A member of the Hasidic Jewish community in New York’s Crown Heights, where a spat of anti-Semitic attacks occurred (Angela Weiss)

New York (AFP) – Residents of Crown Heights, a diverse New York neighborhood far from Manhattan’s skyscrapers, are trying to understand a spate of anti-Semitic attacks that has brought back painful memories.

In recent months, several people wearing the type of black clothing and hats associated with the Orthodox Jewish community have been viciously assaulted — sometimes in broad daylight. 

So far this year, complaints of anti-Semitic crimes have soared by 71 percent in New York, compounding a 23 percent increase in 2018. 

The assaults have most impacted Crown Heights, and Borough Park to the southwest of Brooklyn.

Most of the alleged perpetrators have been arrested and the police have stepped up patrols, but the violence marks a troubling development — and for many locals harkens back to a difficult time.

In 1991, tensions between the Jewish and African American communities boiled over, erupting into America’s only anti-Semitic riot and rocking Crown Heights for three days. 

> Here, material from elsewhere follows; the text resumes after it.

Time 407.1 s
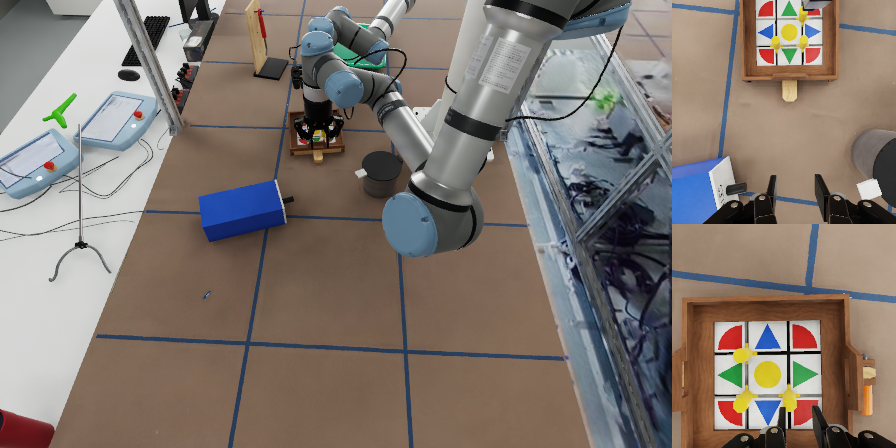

The riots exploded after one of the cars in a motorcade transporting Rabbi Menachem Schneerson, head of the Crown Heights-based Chabad-Lubavitch movement, accidently crashed into two black children.

One died and the other was seriously injured, and in the ensuing violence a Jewish student was fatally stabbed by a black teen.

The riots were a culmination of decades of two communities living alongside but separate from each other.

In the aftermath, community leaders, activists and organizers came together to try to heal the rift.

“In 1991, we were like two ships passing each other in the night,” said Richard Green, who heads the Crown Heights Youth Collective.

Representatives from the two communities hustled and began outreach — especially with the younger residents — in a long-term effort to build trust.

“It was amazing the way that people learned about each other,” Green said. 

It was “no longer this ‘we or them.’ It’s us,” he added, but now that “kind of fell off.”

The Orthodox Jewish community began arriving in Crown Heights in large numbers at the start of the 1940s. 

The black population came up from the southern United States, as well as the Caribbean, during the 1960s.

In the last few years, communication between different communities has dwindled, Green said.

“We don’t communicate like we used to, and that’s what’s very needed right now,” he said.

– ‘Lack of understanding’ –

Rabbi Eli Cohen, director of the Crown Heights Jewish Community Council, is trying to change that. 

Following the recent attacks, he started visiting local schools with Geoffrey Davis, an African-American community leader.

The goal was “to listen and to talk. To see if there’s any conversation that’s feeding this trend,” Cohen said, noting they wanted to “send a message to the kids that we’re all New York citizens living together.”

The pupils spoke about their differences, some of the pressures of living in the community and the “lack of understanding of people’s different customs,” Cohen said.

Local artist Rusty Zimmerman is working to forge closer ties too. He has started a project, similar to one he did in 2016, where he paints portraits of community members while interviewing them. 

This time, he wants to paint pictures of the victims of the recent attacks — and has asked the police if he can paint their attackers too. 

– ‘We have the solutions’ –

Almost 30 years after the unrest, New York is a very different city and Crown Heights has transformed, attracting a new generation of hip young residents.

But in today’s polarized America, the context has also changed, with the internet and social media acting as lightning rods for anti-Semitism and extreme voices. 

New York Mayor Bill de Blasio has blamed President Donald Trump for an “atmosphere of hate” in America.

In October, a man shot and killed 11 people in a Pittsburgh synagogue in what was the worst anti-Semitic attack in recent US history.

“It’s a different world. It’s a different battlefield,” said Rabbi Shea Hecht, chairman of the National Committee for the Furtherance of Jewish Education, which offers religious education to Jewish children in public schools.

Still, he thought the recent attacks were not part of “an organized anti-Semitic wave.”

“I do not believe that the attacks particularly the last ones on the streets are organized in any way,” he said.

“There have been a lot of fluctuations in 25 years,” he added.

Green, who leads the Crown Heights Youth Collective, said things are not as bad as they could be and noted that the community has the tools it needs.

“We have the solutions already,” he said.